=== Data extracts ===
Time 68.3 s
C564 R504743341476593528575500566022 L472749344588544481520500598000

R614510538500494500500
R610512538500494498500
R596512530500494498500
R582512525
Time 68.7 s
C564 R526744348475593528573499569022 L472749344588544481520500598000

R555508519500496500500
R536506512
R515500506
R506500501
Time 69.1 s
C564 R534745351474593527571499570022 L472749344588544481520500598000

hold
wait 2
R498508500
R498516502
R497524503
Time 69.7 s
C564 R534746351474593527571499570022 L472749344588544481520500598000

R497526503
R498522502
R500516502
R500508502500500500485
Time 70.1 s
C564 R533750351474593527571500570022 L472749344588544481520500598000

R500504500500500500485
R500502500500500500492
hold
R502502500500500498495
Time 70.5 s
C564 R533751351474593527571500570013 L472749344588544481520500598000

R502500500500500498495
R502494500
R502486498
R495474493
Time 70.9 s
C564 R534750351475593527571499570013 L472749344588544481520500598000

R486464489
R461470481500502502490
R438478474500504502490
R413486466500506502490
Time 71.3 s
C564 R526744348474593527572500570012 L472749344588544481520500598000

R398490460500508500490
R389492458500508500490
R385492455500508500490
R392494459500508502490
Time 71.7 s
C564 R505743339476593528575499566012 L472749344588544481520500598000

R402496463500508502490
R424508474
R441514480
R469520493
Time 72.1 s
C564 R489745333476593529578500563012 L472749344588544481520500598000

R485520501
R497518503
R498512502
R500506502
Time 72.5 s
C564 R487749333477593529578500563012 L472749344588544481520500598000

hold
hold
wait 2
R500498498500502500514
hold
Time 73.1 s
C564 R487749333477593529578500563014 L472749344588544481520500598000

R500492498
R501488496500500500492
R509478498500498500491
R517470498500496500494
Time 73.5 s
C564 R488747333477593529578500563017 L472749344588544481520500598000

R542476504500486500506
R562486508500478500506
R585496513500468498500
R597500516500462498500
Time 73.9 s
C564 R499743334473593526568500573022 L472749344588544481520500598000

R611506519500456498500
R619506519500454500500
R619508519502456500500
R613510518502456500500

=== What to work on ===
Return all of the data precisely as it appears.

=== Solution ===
Time 68.3 s
C564 R504743341476593528575500566022 L472749344588544481520500598000

R614510538500494500500
R610512538500494498500
R596512530500494498500
R582512525
Time 68.7 s
C564 R526744348475593528573499569022 L472749344588544481520500598000

R555508519500496500500
R536506512
R515500506
R506500501
Time 69.1 s
C564 R534745351474593527571499570022 L472749344588544481520500598000

hold
wait 2
R498508500
R498516502
R497524503
Time 69.7 s
C564 R534746351474593527571499570022 L472749344588544481520500598000

R497526503
R498522502
R500516502
R500508502500500500485
Time 70.1 s
C564 R533750351474593527571500570022 L472749344588544481520500598000

R500504500500500500485
R500502500500500500492
hold
R502502500500500498495
Time 70.5 s
C564 R533751351474593527571500570013 L472749344588544481520500598000

R502500500500500498495
R502494500
R502486498
R495474493
Time 70.9 s
C564 R534750351475593527571499570013 L472749344588544481520500598000

R486464489
R461470481500502502490
R438478474500504502490
R413486466500506502490
Time 71.3 s
C564 R526744348474593527572500570012 L472749344588544481520500598000

R398490460500508500490
R389492458500508500490
R385492455500508500490
R392494459500508502490
Time 71.7 s
C564 R505743339476593528575499566012 L472749344588544481520500598000

R402496463500508502490
R424508474
R441514480
R469520493
Time 72.1 s
C564 R489745333476593529578500563012 L472749344588544481520500598000

R485520501
R497518503
R498512502
R500506502
Time 72.5 s
C564 R487749333477593529578500563012 L472749344588544481520500598000

hold
hold
wait 2
R500498498500502500514
hold
Time 73.1 s
C564 R487749333477593529578500563014 L472749344588544481520500598000

R500492498
R501488496500500500492
R509478498500498500491
R517470498500496500494
Time 73.5 s
C564 R488747333477593529578500563017 L472749344588544481520500598000

R542476504500486500506
R562486508500478500506
R585496513500468498500
R597500516500462498500
Time 73.9 s
C564 R499743334473593526568500573022 L472749344588544481520500598000

R611506519500456498500
R619506519500454500500
R619508519502456500500
R613510518502456500500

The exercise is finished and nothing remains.